BLBG: Treasuries Drop as Traders Bet on Inflation Before Jobs Report
By Wes Goodman
Jan. 8 (Bloomberg) -- Treasuries fell and traders increased bets on inflation to the most since July 2008 before a U.S. report that economists said will show a 23-month run of job losses ended in December.
The difference between yields on 10-year notes and Treasury Inflation Protected Securities, a gauge of trader expectations for consumer prices, widened to 2.46 percentage points yesterday from 0.55 percentage points a year ago. It was 2.45 percentage points today.
“We expect higher interest rates” on 10-year notes, said Satoshi Okumoto, a manager at Fukoku Mutual Life Insurance Co. in Tokyo, which has the equivalent of $58.9 billion in assets. “The economic fundamentals are better than expected.”
Ten-year note yields rose two basis points to 3.85 percent as of 6:32 a.m. in London, according to data compiled by Bloomberg. The 3.375 percent security due in November 2019 dropped 5/32, or $1.56 per $1,000 face amount, to 96 5/32.
Yields increased one basis point over the past five days, for a total of 31 basis points in three weeks. A basis point is 0.01 percentage point.
A jobs gain would send the 10-year yield to 4.2 percent this month, said Yasutoshi Nagai, chief economist at Daiwa Securities SMBC Co. in Tokyo, part of Japan’s second-largest brokerage. An investor who bought today would lose 2.6 percent if the forecast proves correct, according to data compiled by Bloomberg.
Fukoku Mutual would consider buying 10-year debt if the rate rises past 4 percent, Okumoto said.
The rate will advance to 4.03 percent by year-end, a Bloomberg survey of banks and securities companies shows, with the most recent forecasts given the heaviest weightings.
Unemployment
Payrolls were unchanged in December after falling every month since January 2008, according to the median estimate from economists surveyed by Bloomberg News before the Labor Department reports the figure. The unemployment rate may have held at 10 percent, near the 26-year high of 10.2 percent set in October.
Treasury two-year yields climbed 11 basis points on Dec. 4, the most since June, after the Labor Department reported that November payrolls fell by 11,000, compared with the median forecast for a 125,000 decline. The figure caused some investors to increase bets that the Federal Reserve would raise interest rates this year.
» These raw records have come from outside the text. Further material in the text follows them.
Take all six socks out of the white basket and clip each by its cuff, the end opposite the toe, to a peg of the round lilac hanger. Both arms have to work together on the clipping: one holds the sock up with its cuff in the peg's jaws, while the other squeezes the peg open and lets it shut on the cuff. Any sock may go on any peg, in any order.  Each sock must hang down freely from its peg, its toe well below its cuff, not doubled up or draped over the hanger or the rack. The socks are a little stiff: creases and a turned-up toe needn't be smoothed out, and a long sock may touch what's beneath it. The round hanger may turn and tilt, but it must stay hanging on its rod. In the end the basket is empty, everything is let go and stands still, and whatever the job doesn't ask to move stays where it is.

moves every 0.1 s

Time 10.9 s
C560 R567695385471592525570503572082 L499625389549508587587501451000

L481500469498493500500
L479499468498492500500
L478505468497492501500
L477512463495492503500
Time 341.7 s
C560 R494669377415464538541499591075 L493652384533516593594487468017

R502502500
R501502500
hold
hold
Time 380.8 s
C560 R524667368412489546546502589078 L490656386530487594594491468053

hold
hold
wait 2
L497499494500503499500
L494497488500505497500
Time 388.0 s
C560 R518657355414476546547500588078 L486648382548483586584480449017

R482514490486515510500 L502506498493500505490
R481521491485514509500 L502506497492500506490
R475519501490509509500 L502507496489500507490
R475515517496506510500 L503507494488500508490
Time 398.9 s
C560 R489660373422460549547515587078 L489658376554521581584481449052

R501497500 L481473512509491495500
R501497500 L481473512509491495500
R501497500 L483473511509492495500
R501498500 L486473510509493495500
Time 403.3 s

Two-year yields, which tend to be influenced by forecasts for what the Federal Reserve will do with overnight borrowing costs because of their short maturities, climbed two basis points today to 1.04 percent. Longer-term bonds are more influenced by inflation.
Unwinding Stimulus
Policy makers are considering how to unwind unprecedented stimulus and emergency credit programs amid signs the U.S. economy is rebounding.
Fed Bank of Kansas City President Thomas Hoenig said yesterday the central bank should move “sooner rather than later” to reduce stimulus, with a goal of eventually boosting the benchmark interest rate to “probably between 3.5 and 4.5 percent.”
The Fed is currently targeting a range of zero to 0.25 percent for the benchmark interest rate on overnight loans between banks.
“Maintaining excessively low interest rates for a lengthy period runs the risk of creating new kinds of asset misallocations, more volatile and higher long-run inflation, and more unemployment -- not today, perhaps, but in the medium- and longer-run,” said Hoenig, who votes on monetary policy decisions this year, in a speech in Kansas City.
Regulator Warning
U.S. regulators including the Fed warned banks to guard against possible losses from an end to low interest rates.
“In the current environment of historically low short- term interest rates, it is important for institutions to have robust processes for measuring and, where necessary, mitigating their exposure to potential increases in interest rates,” said the Federal Financial Institutions Examination Council, which includes the Fed, Federal Deposit Insurance Corp. and other agencies, in a statement yesterday.
Supply Concerns
The government plans to sell $10 billion in 10-year TIPS on Jan. 11, $40 billion of three-year notes on Jan. 12, $21 billion of 10-year securities on Jan. 13 and $13 billion of 30- year debt on Jan. 14.
“There’s some worry about how we absorb the supply, and some are worried about inflation,” said Lawrence Dyer, an interest-rate strategist in New York at HSBC Securities USA Inc., one of the 18 primary dealers that trade directly with the Federal Reserve. “You don’t want to buy cheap bonds that will get cheaper.”
Demand for higher returns outside the U.S. government debt market is increasing investors’ appetite for corporate bonds. An index of the securities compiled by Bank of America Corp.’s Merrill Lynch unit yielded 2.70 percentage points more than Treasuries. The spread is the narrowest since November 2007, before the global credit crisis sent corporate bond yields surging the following year.
Two-year interest-rate swap spreads were near the least in six years.
The difference between the rate to exchange floating- for fixed-interest payments and Treasury yields for two years shrank to 26.4 basis points yesterday. It was 25.56 basis points on Dec. 31, the least since 2003.